In the West, we’ve gone so long without hope and change.  We’ve long felt impotent, and rationalized our inactivity.  “This is the way it’s always been. . . ” or “Americans aren’t willing to move with us for anything better. . . ,” or perhaps “It’s a Right Wing nation” or “Look at the obstacles to change!”  The leftmost phrase one can use to describe oneself is “progressive,” and that rather meaningless phrase is still labelled “Communist” in some crowds, depending on who you ask.  What does one do?

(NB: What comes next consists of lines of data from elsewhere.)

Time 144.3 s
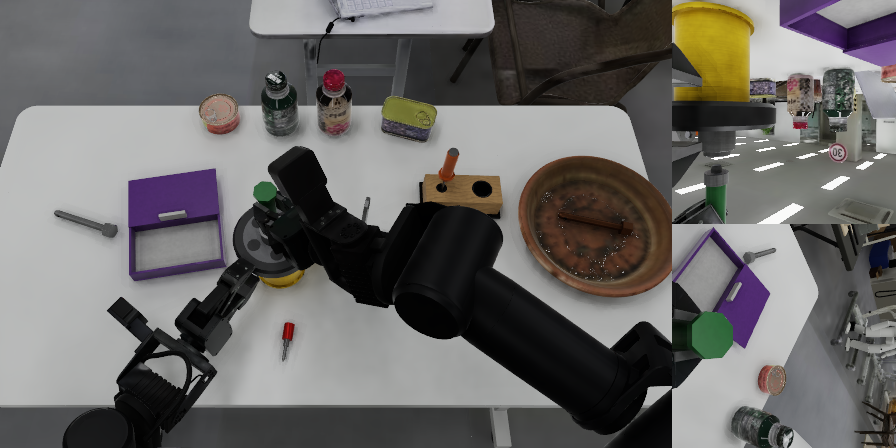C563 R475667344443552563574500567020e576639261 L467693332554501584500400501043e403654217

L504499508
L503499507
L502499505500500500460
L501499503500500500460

I am a committed Marxist, but not the “Old Left” or “New Left” kind.  The “Old Left” kind prioritized structures over agency, over the need to move in what Marxists called the “superstructure” to help people see the world they live in for what it is, and to pave a path to change it.  The “Old Left” prioritized class over gender, race, sexuality, environment.  The “New Left” hated the same systems of oppression, but saw gender, sexuality, race, and environment sometimes simultaneous to class, and sometimes instead of class.  They rejected authority, either Right or Left, and they fought for a world of TOTAL freedom.  But their overcorrection for the sins of the Old Left, their anti-authoritarianism, allowed them to descend into a rag-tag and decentralized band of competing struggles, each decidedly committed to their own ends and de facto competing against the ends of other New Left groups.  I consider the New Left generation of the 60’s to be the ‘Greatest Generation,’ whose war was not against fascism abroad but totalitarian unfreedom at home–fighting against alienation, homophobia, sexism, racism, capitalism, and for the oppressed, the exploited, the nonhuman animals.  But in their fight against all sources of oppression, the New Left so commonly devolved into a quasi-postmodern, infighting-prone, drug-dependent, and unprincipled band of uncoordinated movements, whose rejection of a capital-O Order resulted in the structural inability to meet their potential, their destiny.
It is our time to learn from their mistakes.  Inequality.  Environmental degradation.  Impotence in one’s workplace, country, city. . . life!  One drinks and lives vicariously through television and video games, playing Madden 2010 instead of football, watching James Bond instead of having martinis with beautiful women (or men, for that manner).  What went wrong?
I believe the New Left of the 1960’s had a lot right.  You cannot build a new society without abolishing racism, sexism, homophobia, traditional family structures, abandoning capitalism, reengaging the environment, seeking new spiritualities, rejecting war.  But the New Left maintained a definition of Freedom that was no more than an extension of the ‘bourgeois’ notion of freedom into wider realms.  The ‘bourgeois’ notion of freedom defines freedom loosely as the freedom to choose within a constrained choice set.  Let me be clearer.  ‘Bourgeois’ freedom argued that if a person’s society and nature keep them able only to choose between ‘A’ and ‘B,’ and prevents them from choosing ‘C,’ ‘D,’ etc. up to ‘Z’, when under other social rules one could have choices from A to Z, ‘Bourgeois’ or capitalist notions of freedom considers you free—because, hell, you have a choice, right?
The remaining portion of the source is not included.